In the Boatman, Josef bought us
all a bottle of wine, which was very nice of him. He explained that he was off
to Boegenhafen, which was a very unexpected coincidence, as he had to take a
shipment of wine to the Schaffenfest there. We wondered what the Schaffenfest
was, and so he pulled out a big poster about it.
The Council and
Burghers of
Bögenhafen
Announce that the
Grand Opening of the annual
Schaffenfest
Will be held on the
town meadow this
Mitterfrühl Day
The fair will last
for three days throughout the hours of daylight By gracious permission of His
Grace Graf Wilhelm von Saponatheim And His Royal Highness Grand Duke Leopold of
Middenland A Great Joust Will be held between the Knights and Squires of either
household All this in addition to the usual attractions of our famous Livestock
Market and the Reikland’s greatest Travelling Fair
Josef said that he had lost his crew and offered me job for
two shillings a day, which seemed like a good deal. He also offered everyone
else a place on the crew, but he said I could be first mate, which I liked the
sound of. I knew something would turn up, and it did.

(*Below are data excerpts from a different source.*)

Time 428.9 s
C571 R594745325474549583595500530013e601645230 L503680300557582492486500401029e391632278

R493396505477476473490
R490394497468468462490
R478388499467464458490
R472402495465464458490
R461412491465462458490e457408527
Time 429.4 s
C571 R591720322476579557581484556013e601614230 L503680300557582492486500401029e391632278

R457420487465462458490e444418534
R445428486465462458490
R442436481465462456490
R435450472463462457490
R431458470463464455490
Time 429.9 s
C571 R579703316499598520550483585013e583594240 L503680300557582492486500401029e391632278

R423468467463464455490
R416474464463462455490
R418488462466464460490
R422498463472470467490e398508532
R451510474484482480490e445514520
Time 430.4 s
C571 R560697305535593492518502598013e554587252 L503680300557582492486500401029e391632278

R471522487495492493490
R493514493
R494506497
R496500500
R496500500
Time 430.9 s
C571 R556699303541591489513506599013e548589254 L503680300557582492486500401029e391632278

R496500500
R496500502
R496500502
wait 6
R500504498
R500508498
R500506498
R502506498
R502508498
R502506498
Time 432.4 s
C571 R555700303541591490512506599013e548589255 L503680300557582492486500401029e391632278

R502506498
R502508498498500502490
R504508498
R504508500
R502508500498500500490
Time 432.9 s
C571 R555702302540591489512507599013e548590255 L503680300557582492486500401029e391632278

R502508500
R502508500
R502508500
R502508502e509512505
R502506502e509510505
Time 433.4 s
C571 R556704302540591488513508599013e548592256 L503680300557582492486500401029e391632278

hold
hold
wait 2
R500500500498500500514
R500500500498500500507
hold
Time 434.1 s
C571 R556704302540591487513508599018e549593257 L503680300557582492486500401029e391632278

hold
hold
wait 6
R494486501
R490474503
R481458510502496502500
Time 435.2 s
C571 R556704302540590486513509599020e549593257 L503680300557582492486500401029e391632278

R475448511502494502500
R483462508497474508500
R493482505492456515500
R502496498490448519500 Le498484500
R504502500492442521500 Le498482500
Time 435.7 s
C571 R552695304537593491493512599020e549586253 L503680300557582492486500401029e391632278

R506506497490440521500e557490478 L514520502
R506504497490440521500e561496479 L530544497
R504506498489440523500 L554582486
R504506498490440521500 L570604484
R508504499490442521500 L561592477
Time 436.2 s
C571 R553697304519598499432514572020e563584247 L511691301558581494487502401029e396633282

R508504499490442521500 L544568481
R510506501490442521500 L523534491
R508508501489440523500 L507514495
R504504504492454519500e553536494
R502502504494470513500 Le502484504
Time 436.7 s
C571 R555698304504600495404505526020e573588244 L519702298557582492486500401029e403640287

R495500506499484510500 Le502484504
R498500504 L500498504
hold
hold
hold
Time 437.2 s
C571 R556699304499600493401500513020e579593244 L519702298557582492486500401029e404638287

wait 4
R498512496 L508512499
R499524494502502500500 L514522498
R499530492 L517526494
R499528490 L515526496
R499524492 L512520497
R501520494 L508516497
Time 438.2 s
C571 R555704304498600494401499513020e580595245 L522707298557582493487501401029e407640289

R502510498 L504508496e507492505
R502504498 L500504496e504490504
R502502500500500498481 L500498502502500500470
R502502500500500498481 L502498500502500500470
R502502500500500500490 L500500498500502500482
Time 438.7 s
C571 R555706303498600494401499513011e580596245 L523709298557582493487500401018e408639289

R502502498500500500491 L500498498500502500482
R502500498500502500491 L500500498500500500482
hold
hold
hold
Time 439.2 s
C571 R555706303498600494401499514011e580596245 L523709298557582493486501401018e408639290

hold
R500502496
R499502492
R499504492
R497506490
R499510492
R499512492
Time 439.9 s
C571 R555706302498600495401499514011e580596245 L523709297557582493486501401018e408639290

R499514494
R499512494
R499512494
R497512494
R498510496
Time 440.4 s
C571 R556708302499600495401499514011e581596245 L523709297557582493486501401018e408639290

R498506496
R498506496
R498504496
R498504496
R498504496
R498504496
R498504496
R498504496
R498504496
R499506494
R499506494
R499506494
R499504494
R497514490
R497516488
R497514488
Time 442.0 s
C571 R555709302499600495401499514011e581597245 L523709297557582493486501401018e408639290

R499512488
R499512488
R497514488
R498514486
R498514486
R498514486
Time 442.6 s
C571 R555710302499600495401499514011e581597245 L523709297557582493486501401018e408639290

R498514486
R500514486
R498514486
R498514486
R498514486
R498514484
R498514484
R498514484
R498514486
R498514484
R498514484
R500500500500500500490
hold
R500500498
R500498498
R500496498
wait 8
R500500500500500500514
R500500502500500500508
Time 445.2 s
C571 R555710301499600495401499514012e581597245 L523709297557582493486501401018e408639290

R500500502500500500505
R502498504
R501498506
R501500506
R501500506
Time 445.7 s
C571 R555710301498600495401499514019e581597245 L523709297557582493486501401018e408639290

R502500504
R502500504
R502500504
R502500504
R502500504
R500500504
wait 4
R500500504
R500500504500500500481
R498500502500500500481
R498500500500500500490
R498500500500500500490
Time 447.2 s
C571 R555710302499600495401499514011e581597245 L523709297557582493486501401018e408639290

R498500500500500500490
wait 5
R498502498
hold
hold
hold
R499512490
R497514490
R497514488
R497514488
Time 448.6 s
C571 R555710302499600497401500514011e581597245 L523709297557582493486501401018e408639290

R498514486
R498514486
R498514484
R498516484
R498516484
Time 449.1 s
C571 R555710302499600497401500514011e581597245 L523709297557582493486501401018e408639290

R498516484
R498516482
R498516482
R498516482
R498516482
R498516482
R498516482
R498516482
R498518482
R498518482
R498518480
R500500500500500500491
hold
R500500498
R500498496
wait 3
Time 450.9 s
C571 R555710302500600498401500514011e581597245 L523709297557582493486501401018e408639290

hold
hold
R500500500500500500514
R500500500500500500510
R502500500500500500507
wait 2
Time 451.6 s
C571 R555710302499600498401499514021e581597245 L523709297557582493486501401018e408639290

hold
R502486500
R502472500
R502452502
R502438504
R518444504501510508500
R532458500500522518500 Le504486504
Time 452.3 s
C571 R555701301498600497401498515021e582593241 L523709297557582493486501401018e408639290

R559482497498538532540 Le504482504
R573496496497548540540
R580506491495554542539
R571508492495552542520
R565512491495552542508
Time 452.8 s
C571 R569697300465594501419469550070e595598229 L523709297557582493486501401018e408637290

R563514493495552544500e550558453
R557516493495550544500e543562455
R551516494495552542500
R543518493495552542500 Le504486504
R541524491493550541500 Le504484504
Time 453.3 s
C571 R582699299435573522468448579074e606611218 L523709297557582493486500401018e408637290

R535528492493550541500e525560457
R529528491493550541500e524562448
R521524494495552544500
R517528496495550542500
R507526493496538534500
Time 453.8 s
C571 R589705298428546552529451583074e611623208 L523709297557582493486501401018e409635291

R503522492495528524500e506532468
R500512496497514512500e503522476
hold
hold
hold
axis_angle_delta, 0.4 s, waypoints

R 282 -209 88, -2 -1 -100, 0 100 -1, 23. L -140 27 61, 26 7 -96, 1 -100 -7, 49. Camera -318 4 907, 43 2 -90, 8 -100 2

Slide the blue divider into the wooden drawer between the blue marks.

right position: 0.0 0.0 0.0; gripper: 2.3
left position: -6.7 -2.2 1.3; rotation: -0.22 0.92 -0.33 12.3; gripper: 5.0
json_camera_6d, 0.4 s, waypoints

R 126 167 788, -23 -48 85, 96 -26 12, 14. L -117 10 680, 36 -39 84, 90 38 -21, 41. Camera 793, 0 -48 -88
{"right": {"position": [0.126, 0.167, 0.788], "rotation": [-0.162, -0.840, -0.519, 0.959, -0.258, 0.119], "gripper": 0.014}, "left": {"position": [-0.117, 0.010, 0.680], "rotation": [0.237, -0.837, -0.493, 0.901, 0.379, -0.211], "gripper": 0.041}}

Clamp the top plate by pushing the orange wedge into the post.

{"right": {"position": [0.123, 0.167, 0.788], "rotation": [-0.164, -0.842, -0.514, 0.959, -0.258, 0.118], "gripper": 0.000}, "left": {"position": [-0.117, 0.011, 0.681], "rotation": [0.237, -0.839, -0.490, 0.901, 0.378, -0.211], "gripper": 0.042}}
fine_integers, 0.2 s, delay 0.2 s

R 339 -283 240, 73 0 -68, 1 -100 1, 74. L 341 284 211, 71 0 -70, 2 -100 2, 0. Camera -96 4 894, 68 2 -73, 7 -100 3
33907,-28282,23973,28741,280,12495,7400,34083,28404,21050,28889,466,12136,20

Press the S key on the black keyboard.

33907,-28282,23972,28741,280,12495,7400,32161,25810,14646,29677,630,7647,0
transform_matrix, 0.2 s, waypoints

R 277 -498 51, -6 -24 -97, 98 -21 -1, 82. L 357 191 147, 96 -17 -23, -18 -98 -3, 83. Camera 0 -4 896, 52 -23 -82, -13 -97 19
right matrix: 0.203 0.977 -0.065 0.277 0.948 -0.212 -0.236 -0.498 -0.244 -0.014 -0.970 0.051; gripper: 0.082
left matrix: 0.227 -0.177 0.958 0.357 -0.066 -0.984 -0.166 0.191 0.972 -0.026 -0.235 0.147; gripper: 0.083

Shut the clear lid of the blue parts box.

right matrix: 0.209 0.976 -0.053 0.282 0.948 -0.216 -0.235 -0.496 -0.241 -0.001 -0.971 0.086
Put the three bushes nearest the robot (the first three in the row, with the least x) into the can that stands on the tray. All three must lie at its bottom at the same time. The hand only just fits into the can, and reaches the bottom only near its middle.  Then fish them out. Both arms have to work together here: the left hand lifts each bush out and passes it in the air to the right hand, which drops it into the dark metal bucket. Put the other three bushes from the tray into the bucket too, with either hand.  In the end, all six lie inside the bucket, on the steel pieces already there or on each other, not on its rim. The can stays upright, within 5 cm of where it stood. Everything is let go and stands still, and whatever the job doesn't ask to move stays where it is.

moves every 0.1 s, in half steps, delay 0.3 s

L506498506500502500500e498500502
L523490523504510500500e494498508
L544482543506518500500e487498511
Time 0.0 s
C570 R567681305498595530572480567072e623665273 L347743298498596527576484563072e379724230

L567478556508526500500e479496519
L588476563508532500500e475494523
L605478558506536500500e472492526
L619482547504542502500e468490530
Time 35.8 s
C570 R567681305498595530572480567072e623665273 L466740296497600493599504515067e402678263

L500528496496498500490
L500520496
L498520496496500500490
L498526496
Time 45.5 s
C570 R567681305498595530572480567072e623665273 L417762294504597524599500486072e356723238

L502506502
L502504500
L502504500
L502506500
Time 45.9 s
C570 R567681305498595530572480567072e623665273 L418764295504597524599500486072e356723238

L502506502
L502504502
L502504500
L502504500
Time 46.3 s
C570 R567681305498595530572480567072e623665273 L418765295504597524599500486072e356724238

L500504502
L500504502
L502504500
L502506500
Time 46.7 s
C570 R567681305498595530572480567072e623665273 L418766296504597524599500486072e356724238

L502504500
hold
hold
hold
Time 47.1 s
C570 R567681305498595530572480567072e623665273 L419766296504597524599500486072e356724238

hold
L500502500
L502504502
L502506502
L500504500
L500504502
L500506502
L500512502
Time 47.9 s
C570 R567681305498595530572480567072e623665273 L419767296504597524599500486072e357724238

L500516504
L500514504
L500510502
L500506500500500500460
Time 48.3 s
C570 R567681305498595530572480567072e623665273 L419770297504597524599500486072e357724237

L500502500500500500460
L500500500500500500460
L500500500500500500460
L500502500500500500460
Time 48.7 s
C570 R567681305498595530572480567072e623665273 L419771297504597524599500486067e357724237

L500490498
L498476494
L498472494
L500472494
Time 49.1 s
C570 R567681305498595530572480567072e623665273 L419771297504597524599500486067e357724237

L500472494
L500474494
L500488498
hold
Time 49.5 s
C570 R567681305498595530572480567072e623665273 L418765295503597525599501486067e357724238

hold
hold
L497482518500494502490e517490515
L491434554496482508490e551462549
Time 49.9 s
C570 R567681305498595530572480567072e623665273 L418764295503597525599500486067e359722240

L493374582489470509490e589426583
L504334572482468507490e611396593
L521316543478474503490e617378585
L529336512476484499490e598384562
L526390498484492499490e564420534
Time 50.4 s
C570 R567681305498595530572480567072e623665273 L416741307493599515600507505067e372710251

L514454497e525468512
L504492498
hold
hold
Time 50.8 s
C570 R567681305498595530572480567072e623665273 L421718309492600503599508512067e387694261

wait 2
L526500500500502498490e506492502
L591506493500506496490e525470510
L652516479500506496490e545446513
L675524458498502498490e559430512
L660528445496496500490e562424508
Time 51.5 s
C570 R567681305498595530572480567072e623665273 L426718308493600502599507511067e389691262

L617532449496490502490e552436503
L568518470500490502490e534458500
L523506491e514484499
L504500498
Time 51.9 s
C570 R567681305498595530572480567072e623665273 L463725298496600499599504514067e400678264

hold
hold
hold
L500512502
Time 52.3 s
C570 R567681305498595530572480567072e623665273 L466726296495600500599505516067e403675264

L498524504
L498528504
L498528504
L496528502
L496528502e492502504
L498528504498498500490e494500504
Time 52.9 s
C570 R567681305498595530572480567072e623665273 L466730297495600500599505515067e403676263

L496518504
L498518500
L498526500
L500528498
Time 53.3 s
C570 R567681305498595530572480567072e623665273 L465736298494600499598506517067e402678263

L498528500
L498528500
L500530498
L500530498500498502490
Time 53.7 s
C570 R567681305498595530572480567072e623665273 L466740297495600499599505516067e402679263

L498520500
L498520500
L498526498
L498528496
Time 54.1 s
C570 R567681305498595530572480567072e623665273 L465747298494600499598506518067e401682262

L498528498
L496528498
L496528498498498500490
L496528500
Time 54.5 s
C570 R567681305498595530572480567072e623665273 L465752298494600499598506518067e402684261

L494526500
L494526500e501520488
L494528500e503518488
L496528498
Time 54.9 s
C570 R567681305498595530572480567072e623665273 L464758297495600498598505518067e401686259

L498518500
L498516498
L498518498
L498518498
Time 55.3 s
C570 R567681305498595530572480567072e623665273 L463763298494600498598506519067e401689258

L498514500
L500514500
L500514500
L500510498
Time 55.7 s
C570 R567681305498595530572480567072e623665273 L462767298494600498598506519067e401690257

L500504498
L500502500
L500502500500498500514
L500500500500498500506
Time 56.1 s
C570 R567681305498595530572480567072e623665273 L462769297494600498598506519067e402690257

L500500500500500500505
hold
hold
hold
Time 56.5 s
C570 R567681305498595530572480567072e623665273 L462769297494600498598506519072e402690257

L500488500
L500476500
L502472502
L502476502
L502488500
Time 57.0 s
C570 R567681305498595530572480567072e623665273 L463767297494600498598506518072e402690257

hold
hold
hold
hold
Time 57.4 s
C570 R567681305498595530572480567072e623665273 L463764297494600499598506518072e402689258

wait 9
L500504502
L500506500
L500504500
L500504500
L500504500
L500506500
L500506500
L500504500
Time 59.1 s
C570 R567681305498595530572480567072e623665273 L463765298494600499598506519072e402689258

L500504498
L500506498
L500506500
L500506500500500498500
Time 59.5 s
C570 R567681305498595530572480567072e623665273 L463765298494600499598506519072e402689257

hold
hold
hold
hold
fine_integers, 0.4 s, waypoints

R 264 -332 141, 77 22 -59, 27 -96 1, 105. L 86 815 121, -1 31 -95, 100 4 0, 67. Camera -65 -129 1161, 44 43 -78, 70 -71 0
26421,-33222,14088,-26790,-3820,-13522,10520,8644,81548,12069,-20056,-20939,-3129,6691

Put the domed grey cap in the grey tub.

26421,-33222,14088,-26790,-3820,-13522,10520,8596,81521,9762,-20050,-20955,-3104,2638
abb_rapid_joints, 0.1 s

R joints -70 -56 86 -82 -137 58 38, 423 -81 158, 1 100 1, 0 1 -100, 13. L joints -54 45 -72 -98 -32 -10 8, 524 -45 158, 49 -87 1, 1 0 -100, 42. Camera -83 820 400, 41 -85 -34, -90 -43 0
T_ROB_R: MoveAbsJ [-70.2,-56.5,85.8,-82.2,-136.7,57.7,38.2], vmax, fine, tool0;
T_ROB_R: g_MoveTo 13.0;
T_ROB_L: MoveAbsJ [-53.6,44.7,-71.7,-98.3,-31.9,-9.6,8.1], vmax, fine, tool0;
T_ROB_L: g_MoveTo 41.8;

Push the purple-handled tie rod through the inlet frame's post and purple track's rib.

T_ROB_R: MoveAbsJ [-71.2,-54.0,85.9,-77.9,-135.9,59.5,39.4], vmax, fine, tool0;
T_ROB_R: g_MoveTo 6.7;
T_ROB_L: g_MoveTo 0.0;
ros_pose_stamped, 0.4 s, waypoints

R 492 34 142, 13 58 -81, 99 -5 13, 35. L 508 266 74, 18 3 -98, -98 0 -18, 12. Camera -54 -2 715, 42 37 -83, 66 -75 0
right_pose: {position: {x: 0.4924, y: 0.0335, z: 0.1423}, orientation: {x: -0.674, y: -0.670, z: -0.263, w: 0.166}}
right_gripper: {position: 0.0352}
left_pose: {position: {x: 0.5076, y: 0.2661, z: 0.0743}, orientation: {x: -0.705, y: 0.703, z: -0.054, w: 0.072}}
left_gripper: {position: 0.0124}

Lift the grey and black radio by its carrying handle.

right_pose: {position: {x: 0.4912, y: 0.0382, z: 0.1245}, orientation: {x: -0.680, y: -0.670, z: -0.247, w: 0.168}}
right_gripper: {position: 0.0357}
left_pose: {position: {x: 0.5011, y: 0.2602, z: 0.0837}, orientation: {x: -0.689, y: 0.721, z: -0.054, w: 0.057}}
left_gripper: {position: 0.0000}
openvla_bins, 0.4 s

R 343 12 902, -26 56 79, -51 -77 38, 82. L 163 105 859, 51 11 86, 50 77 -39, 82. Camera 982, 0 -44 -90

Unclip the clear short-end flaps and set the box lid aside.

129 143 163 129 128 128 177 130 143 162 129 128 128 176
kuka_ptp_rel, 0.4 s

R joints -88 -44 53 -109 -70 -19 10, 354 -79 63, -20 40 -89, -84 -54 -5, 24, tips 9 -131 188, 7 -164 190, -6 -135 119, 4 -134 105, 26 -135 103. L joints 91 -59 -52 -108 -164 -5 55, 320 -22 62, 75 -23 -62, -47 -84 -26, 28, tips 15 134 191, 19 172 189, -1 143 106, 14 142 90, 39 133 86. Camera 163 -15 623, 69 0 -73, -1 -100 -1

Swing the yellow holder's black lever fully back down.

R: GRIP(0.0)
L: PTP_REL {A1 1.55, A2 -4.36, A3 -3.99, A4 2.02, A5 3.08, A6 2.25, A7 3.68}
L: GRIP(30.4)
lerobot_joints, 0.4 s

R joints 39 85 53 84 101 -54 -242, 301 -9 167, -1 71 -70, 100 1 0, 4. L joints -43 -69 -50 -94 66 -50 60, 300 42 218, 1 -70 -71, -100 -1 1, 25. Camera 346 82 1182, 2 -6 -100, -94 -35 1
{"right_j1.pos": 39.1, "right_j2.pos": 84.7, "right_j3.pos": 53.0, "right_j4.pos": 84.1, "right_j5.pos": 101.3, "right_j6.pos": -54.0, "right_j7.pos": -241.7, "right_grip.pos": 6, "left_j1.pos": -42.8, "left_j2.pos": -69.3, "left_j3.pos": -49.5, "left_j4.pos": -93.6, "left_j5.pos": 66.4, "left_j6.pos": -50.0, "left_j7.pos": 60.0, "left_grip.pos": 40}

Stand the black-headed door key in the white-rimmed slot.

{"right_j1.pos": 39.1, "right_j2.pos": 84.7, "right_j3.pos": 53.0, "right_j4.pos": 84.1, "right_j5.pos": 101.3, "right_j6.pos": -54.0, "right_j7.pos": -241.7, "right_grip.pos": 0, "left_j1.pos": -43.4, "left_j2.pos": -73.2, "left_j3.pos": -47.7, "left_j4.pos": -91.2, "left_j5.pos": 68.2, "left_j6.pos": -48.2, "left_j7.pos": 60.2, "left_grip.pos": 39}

I thought this might be a good opportunity for Blume to find
a husband but I don’t think she was very interested in Josef for some reason. I
think Blume wanted to retire for the night, and I explained instead of paying
for a room at the inn, if we were crew we could just sleep on the boat. That is
one of the best things about working on a boat. Josef said he wanted to set off
first thing the next day in order to get to Boegenhafen before the Schaffenfest
started, but I think Willow and Brandy had things to do in Altdorf first.
Anyway, mum, I will tell you what happened next, in the next
letter. I will warn you now however, it was strange and exciting.